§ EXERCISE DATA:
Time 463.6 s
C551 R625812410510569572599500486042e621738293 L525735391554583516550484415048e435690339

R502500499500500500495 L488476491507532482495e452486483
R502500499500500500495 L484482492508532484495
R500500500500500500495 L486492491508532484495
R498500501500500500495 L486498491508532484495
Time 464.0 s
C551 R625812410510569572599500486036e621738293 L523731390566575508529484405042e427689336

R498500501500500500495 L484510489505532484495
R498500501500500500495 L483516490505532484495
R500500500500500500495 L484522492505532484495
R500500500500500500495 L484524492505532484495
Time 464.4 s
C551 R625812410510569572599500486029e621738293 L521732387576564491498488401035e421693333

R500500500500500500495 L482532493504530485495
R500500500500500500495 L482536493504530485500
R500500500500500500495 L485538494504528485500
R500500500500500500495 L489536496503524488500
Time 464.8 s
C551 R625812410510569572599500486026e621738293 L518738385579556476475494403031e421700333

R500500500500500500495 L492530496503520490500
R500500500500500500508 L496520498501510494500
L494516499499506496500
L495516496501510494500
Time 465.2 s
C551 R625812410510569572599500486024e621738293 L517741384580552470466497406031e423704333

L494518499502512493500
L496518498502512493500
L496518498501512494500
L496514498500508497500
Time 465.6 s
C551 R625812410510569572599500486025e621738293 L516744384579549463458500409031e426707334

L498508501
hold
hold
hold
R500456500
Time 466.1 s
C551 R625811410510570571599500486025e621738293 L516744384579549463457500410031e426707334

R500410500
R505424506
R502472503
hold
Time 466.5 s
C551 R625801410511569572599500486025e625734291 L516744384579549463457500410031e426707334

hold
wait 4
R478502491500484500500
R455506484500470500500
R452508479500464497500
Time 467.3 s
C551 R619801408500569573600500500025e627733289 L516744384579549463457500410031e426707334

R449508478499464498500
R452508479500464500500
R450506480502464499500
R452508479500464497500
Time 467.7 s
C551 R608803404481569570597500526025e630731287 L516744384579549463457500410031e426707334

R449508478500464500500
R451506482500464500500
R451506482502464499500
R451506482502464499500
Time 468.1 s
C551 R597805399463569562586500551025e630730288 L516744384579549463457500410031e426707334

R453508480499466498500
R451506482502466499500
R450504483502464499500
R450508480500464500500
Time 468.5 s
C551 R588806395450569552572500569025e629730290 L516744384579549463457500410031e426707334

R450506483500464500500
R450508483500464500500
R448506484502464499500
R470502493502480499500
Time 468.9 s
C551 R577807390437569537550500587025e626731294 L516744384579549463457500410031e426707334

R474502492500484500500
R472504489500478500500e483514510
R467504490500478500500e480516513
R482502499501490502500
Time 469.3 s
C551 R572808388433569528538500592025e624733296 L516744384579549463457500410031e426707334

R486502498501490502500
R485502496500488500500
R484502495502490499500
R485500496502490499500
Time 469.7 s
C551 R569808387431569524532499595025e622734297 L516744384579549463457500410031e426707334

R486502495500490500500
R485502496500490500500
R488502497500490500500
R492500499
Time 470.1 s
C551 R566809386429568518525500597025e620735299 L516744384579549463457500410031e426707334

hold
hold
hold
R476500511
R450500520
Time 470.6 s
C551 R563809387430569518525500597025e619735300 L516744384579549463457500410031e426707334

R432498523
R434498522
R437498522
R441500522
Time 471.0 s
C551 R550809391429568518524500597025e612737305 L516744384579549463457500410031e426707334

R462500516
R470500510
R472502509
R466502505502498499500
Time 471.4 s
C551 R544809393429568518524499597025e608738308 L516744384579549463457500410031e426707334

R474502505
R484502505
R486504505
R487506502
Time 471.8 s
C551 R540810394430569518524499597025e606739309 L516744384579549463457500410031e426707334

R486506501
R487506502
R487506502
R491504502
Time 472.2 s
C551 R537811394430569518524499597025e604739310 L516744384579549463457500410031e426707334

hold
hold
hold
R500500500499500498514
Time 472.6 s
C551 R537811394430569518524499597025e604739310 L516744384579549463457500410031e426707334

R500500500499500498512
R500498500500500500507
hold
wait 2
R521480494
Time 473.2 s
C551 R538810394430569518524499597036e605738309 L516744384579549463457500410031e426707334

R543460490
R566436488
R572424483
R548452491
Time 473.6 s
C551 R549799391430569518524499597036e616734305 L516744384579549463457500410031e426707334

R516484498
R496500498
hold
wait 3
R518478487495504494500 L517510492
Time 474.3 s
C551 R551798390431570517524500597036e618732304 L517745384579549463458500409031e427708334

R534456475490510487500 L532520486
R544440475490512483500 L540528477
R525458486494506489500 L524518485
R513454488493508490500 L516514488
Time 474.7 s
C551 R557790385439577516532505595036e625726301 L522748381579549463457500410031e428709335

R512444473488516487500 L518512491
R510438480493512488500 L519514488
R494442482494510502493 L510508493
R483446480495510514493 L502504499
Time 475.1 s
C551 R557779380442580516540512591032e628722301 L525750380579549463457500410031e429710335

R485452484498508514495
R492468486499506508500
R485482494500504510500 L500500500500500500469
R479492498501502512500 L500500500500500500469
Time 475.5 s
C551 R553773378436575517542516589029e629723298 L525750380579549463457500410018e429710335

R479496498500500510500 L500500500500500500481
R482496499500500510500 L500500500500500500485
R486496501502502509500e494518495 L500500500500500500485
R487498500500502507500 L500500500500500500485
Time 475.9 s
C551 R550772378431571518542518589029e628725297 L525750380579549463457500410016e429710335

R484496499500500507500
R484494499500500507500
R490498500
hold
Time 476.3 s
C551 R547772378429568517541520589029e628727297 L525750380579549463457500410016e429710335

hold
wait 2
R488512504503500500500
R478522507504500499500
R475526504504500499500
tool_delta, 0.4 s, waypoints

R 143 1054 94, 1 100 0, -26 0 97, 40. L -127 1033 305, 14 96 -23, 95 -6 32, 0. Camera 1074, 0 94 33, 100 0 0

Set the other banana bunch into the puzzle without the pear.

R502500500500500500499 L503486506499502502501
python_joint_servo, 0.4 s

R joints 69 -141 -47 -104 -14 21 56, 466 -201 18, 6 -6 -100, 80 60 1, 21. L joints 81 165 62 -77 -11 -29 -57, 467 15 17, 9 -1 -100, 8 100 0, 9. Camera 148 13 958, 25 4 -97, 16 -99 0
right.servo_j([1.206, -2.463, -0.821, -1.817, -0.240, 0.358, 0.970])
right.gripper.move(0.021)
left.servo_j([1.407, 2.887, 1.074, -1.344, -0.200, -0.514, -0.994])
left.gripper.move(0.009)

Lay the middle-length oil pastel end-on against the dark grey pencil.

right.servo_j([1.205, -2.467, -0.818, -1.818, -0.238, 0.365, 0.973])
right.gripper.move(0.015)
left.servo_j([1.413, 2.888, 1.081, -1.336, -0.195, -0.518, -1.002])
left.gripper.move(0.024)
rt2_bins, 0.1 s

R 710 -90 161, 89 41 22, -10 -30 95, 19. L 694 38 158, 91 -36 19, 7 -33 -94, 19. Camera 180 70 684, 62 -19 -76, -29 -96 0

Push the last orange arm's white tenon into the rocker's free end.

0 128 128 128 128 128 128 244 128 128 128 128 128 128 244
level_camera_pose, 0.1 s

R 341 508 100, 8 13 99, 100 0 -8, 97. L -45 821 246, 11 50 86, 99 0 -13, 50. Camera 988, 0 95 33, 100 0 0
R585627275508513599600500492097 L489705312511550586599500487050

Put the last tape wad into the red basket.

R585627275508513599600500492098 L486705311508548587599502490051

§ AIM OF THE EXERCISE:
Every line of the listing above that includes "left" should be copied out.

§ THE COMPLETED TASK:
left.servo_j([1.407, 2.887, 1.074, -1.344, -0.200, -0.514, -0.994])
left.gripper.move(0.009)
left.servo_j([1.413, 2.888, 1.081, -1.336, -0.195, -0.518, -1.002])
left.gripper.move(0.024)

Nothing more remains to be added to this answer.